Most people would probably find an unintentional laugh in me saying that some Merzbow albums are nowhere nearly as interesting as others. It does have the makings of a comedy sketch: you have someone listening to one long blur of noise and gushing “Exquisite!” and then listening to another long, equally indistinguishable blur of noise and wrinkling his nose in distate. The joke isn’t lost on me, believe me.
I write these reviews not just for other fans but for people who don’t know anything about whatever subject I’ve tackled, and so I owe them at least one discussion of what to me is a lesser Merzbow album and why.
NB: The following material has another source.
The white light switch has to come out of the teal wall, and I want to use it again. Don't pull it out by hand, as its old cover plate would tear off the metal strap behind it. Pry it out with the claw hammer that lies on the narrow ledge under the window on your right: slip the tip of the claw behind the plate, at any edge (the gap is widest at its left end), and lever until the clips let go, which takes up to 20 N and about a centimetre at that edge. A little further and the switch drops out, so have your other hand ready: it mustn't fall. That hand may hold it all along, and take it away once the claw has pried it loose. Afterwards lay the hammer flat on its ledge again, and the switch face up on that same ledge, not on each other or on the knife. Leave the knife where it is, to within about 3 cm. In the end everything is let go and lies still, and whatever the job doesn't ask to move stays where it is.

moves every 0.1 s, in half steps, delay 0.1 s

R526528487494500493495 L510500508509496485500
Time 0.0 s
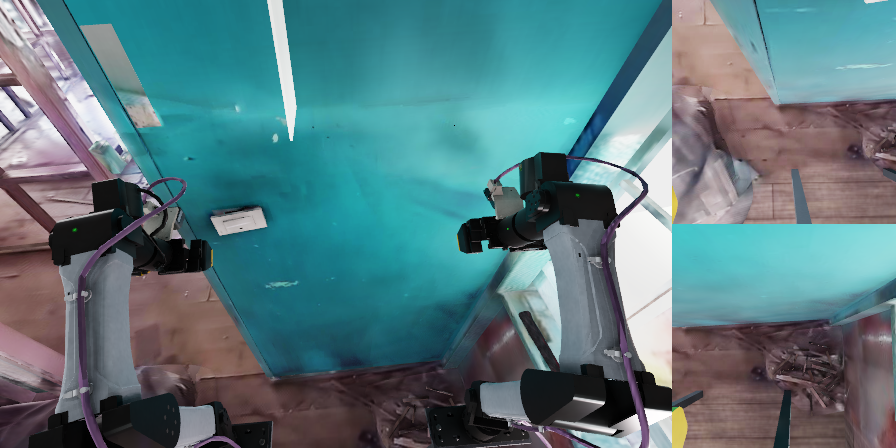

The great ones, like Merzbuddha or Amlux, seem able to pull endless amounts of invention out of thin air, and have a focus to them from start to finish. The lesser ones sound like the kindling is there but not the spark that will touch them off.
Dharma is in that spirit: it sounds like bits and pieces for another, more powerfully defined album that wasn’t recorded. The title hints at it being something of a cousin to Merzbuddha, but the grab-bag of track names on the record don’t quite up hold that end of the bargain. Not that such a thing is required: most Merzbow song titles have been for flavor rather than as some kind of explicit descriptor. It’s when compared to other and more conceptually coherent work he’s done that the shortcomings become clear.
The opening track “I’m coming to the garden … no sound, no memory” is, as far as I can tell, an oblique name-check of sorts gleaned from passages towards the end of Yukio Mishima’s Decay of the Angel, some of the very last words he wrote before his public suicide. It’s one of the stronger tracks on the record if only because it brings to mind the ever-changing mesmerism of Amlux, but it doesn’t quite have the same degree of self-assurance. “Akashiman” is simply a harsh noise assault along the lines of the Venereology album. “Piano Space for Marima Kitty” is a bit more interesting, though: a looped piano phrase in a whole series of changes and evolutions. “Frozen Guitars and Sunloop”, the 31-minute closer, gives us one long ever-shifting roar, also put through the usual Merzbow mutational paces.
Maybe that’s the problem right there. I said “usual”, which implies that from album to album, there are plenty of things that are consistent. With that also comes a degree of redundancy—stretches where Mr. Akita will seem to simply be doing the same things again and again with minimal variation or inventiveness. That’s probably inevitable when you have an artist whose catalog stretches into the hundreds of titles. But I also know that for every two or three titles like Dharma there are just as many that are far superior, and maybe even more.